Quando ero nella mia causa prima, non avevo alcun Dio, e là ero causa
di me stesso. Nulla volevo, nulla desideravo, perché ero un puro essere,
che conosceva se stesso nella gioia della verità 5.
Allora volevo me stesso e niente altro; ciò che volevo lo ero, e ciò
che ero, lo volevo, e là stavo libero da Dio e da tutte le cose 6.

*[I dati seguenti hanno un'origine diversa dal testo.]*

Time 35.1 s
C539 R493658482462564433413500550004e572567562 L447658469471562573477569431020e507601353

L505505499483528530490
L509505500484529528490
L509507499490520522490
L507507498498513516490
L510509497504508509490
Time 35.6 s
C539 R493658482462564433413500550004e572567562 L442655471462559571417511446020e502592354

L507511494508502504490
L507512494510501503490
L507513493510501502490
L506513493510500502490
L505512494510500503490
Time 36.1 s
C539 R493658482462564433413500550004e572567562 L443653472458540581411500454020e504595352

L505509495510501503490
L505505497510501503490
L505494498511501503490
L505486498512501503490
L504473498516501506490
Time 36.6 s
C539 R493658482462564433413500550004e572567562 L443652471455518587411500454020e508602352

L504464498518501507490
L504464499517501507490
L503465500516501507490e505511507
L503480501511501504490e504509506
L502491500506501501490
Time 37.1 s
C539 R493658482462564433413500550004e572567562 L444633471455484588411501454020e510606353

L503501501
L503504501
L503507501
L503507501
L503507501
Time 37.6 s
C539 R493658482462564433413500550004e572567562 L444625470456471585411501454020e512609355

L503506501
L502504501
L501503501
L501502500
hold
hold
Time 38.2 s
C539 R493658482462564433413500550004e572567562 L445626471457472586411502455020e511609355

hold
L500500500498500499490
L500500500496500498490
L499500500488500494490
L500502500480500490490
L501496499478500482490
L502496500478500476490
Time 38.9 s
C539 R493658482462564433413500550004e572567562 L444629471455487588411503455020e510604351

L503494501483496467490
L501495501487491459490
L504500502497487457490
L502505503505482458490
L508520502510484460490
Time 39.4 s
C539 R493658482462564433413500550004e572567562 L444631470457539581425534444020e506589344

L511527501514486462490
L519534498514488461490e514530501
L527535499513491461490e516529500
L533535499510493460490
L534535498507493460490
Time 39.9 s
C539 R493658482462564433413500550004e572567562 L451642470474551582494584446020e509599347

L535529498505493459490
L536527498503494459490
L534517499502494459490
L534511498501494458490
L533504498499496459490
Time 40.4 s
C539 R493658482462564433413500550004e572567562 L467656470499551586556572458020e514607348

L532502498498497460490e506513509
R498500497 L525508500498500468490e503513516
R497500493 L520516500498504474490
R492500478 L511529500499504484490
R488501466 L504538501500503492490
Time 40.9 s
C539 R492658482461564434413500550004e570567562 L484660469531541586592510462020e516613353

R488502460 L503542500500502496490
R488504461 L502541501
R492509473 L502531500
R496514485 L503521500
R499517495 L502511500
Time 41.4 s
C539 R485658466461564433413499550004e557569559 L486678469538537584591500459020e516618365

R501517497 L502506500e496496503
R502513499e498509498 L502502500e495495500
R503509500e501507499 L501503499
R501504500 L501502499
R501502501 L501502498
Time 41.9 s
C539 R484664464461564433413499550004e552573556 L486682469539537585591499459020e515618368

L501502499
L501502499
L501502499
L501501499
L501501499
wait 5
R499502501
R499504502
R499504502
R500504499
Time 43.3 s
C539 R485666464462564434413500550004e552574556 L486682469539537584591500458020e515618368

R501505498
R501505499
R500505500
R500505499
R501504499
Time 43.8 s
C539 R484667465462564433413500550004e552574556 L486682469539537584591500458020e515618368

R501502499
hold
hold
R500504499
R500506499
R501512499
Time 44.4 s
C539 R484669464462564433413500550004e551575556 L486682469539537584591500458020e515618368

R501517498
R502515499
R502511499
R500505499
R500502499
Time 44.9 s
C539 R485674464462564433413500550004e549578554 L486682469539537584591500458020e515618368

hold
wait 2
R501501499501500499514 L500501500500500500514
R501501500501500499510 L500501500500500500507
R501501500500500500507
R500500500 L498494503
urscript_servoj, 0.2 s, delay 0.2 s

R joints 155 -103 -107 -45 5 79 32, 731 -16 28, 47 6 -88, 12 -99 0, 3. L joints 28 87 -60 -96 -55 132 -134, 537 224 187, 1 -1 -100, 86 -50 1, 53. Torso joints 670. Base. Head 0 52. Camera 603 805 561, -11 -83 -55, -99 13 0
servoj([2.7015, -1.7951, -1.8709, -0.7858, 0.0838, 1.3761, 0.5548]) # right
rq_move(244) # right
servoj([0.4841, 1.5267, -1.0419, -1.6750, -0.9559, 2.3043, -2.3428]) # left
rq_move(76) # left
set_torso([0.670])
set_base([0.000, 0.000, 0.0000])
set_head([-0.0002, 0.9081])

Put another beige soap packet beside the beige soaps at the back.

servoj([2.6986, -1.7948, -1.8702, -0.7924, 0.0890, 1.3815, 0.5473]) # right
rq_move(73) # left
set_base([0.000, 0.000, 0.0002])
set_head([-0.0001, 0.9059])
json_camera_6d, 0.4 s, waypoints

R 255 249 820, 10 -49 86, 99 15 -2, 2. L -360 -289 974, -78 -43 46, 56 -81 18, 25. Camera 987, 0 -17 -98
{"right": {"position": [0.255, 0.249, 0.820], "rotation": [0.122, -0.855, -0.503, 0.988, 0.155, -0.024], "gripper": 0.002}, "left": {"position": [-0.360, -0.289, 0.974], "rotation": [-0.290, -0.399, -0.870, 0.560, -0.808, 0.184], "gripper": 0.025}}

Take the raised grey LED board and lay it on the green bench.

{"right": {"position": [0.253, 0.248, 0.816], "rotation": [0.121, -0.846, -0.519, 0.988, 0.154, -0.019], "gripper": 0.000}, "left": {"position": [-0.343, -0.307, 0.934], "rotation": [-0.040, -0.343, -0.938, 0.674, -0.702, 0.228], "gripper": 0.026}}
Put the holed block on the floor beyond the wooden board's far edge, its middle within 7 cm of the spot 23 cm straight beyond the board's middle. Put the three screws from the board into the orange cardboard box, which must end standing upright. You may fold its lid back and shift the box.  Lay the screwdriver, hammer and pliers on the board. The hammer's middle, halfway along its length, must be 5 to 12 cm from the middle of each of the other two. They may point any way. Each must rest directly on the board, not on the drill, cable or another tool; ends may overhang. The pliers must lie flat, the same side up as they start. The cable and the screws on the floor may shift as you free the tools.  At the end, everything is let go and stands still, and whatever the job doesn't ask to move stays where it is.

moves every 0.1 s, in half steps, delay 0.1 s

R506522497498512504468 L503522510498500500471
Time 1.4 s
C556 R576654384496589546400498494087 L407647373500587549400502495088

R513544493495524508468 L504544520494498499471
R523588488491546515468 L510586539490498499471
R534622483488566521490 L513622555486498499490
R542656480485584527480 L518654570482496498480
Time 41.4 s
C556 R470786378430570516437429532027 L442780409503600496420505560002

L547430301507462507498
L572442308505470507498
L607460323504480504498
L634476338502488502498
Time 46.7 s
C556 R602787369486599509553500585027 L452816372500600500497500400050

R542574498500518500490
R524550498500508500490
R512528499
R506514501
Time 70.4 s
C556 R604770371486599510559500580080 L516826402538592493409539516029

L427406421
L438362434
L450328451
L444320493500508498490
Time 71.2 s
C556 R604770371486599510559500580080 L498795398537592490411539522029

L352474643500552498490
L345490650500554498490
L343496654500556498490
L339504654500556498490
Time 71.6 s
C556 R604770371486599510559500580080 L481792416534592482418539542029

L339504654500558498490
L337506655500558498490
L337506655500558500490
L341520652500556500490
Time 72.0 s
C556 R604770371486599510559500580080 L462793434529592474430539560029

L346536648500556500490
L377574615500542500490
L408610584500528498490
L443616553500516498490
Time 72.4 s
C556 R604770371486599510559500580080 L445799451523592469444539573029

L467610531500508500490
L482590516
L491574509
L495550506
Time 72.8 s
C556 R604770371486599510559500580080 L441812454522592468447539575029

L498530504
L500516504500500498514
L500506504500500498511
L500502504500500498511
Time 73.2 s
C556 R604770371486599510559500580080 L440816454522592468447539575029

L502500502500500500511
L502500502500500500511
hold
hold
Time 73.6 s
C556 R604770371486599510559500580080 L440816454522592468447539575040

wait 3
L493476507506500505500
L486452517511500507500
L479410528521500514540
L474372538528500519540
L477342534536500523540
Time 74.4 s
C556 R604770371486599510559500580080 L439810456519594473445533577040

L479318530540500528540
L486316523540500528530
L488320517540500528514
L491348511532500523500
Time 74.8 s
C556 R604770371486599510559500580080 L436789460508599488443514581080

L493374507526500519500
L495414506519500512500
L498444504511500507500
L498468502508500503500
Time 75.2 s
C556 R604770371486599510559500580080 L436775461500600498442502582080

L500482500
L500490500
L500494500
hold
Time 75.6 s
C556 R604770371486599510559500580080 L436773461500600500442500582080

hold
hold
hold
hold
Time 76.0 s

Ma quando, per libera decisione, uscii e presi il mio essere creato,
allora ebbi un Dio; infatti, prima che le creature fossero, Dio non
era Dio, ma era quello che era. Quando le creature furono e ricevettero
il loro essere creato, Dio non era Dio in se stesso, ma era Dio nelle
creature 7. In secondo luogo, è povero l'uomo che niente sa. Talvolta abbiamo detto che l'uomo dovrebbe vivere in modo da non vivere né per se stesso, né per la verità, né per Dio. Ma ora diciamo diversamente ed andiamo più avanti dicendo: l'uomo che deve avere questa povertà, deve vivere così da non sapere neppure che egli vive né per se stesso, né per la verità, né per Dio. Egli deve essere così vuoto di ogni sapere, da non sapere né conoscere né sentire che Dio vive in lui; più ancora: deve essere privo di ogni conoscere che vive in lui 10. Infatti, quando l'uomo stava nell'eterna essenza di Dio, niente altro viveva in lui; cosa là viveva, quello era lui stesso 11. Perciò noi diciamo che l'uomo deve essere così privo del suo proprio sapere, come lo era quando non era ancora; e che lasci Dio operare quello che vuole, e se ne stia vuoto.
Tutto quello
che è mai venuto da Dio è fatto per un puro operare. L'operare proprio
dell'uomo è l'amare e il conoscere. Si pone ora la grossa questione:
in che cosa risiede essenzialmente la beatitudine? Alcuni maestri hanno
detto che essa sta nella conoscenza, altri che sta nell'amore; altri
dicono che sta nella conoscenza e nell'amore e questi dicono meglio.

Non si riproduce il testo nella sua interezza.